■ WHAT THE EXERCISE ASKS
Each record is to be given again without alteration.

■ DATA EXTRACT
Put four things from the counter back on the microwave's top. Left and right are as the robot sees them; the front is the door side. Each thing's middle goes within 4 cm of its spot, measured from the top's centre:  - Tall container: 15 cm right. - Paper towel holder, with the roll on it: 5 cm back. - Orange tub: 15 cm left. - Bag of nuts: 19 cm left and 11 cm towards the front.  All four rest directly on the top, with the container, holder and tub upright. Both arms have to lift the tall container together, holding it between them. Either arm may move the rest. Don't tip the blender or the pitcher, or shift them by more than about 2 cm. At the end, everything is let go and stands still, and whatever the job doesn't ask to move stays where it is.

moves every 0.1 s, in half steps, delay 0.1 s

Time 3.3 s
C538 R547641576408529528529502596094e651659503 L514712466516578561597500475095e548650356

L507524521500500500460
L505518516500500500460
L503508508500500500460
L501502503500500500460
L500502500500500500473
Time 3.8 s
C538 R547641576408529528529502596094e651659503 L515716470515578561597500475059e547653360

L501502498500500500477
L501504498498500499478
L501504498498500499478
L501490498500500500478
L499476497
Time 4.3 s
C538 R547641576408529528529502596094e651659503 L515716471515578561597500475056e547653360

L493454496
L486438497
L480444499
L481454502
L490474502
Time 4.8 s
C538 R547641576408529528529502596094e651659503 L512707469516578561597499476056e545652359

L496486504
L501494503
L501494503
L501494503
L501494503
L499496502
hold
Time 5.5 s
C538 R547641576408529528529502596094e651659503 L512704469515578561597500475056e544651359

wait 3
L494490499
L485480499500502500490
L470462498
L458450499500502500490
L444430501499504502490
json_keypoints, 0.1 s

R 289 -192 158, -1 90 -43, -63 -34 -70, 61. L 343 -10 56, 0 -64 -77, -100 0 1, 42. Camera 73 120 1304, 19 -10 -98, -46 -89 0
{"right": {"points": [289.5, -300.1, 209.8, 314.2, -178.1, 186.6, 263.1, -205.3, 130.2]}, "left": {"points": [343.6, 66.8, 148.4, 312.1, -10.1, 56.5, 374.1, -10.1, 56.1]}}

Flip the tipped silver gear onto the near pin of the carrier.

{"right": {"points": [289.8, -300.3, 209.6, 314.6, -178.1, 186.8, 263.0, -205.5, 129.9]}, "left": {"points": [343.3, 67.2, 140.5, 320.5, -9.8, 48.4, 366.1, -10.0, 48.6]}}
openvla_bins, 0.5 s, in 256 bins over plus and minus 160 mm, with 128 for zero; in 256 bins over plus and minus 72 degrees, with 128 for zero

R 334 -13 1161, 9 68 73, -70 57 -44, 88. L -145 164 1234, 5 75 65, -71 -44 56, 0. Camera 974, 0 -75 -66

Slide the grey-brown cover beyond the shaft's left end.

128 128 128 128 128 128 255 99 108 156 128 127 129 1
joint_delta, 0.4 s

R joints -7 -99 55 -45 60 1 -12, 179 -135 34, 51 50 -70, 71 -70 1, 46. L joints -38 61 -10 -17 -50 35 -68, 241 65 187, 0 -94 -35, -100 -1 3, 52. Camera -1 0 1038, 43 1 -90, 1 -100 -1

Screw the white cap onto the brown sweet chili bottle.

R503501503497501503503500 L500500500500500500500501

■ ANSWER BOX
Put four things from the counter back on the microwave's top. Left and right are as the robot sees them; the front is the door side. Each thing's middle goes within 4 cm of its spot, measured from the top's centre:  - Tall container: 15 cm right. - Paper towel holder, with the roll on it: 5 cm back. - Orange tub: 15 cm left. - Bag of nuts: 19 cm left and 11 cm towards the front.  All four rest directly on the top, with the container, holder and tub upright. Both arms have to lift the tall container together, holding it between them. Either arm may move the rest. Don't tip the blender or the pitcher, or shift them by more than about 2 cm. At the end, everything is let go and stands still, and whatever the job doesn't ask to move stays where it is.

moves every 0.1 s, in half steps, delay 0.1 s

Time 3.3 s
C538 R547641576408529528529502596094e651659503 L514712466516578561597500475095e548650356

L507524521500500500460
L505518516500500500460
L503508508500500500460
L501502503500500500460
L500502500500500500473
Time 3.8 s
C538 R547641576408529528529502596094e651659503 L515716470515578561597500475059e547653360

L501502498500500500477
L501504498498500499478
L501504498498500499478
L501490498500500500478
L499476497
Time 4.3 s
C538 R547641576408529528529502596094e651659503 L515716471515578561597500475056e547653360

L493454496
L486438497
L480444499
L481454502
L490474502
Time 4.8 s
C538 R547641576408529528529502596094e651659503 L512707469516578561597499476056e545652359

L496486504
L501494503
L501494503
L501494503
L501494503
L499496502
hold
Time 5.5 s
C538 R547641576408529528529502596094e651659503 L512704469515578561597500475056e544651359

wait 3
L494490499
L485480499500502500490
L470462498
L458450499500502500490
L444430501499504502490
json_keypoints, 0.1 s

R 289 -192 158, -1 90 -43, -63 -34 -70, 61. L 343 -10 56, 0 -64 -77, -100 0 1, 42. Camera 73 120 1304, 19 -10 -98, -46 -89 0
{"right": {"points": [289.5, -300.1, 209.8, 314.2, -178.1, 186.6, 263.1, -205.3, 130.2]}, "left": {"points": [343.6, 66.8, 148.4, 312.1, -10.1, 56.5, 374.1, -10.1, 56.1]}}

Flip the tipped silver gear onto the near pin of the carrier.

{"right": {"points": [289.8, -300.3, 209.6, 314.6, -178.1, 186.8, 263.0, -205.5, 129.9]}, "left": {"points": [343.3, 67.2, 140.5, 320.5, -9.8, 48.4, 366.1, -10.0, 48.6]}}
openvla_bins, 0.5 s, in 256 bins over plus and minus 160 mm, with 128 for zero; in 256 bins over plus and minus 72 degrees, with 128 for zero

R 334 -13 1161, 9 68 73, -70 57 -44, 88. L -145 164 1234, 5 75 65, -71 -44 56, 0. Camera 974, 0 -75 -66

Slide the grey-brown cover beyond the shaft's left end.

128 128 128 128 128 128 255 99 108 156 128 127 129 1
joint_delta, 0.4 s

R joints -7 -99 55 -45 60 1 -12, 179 -135 34, 51 50 -70, 71 -70 1, 46. L joints -38 61 -10 -17 -50 35 -68, 241 65 187, 0 -94 -35, -100 -1 3, 52. Camera -1 0 1038, 43 1 -90, 1 -100 -1

Screw the white cap onto the brown sweet chili bottle.

R503501503497501503503500 L500500500500500500500501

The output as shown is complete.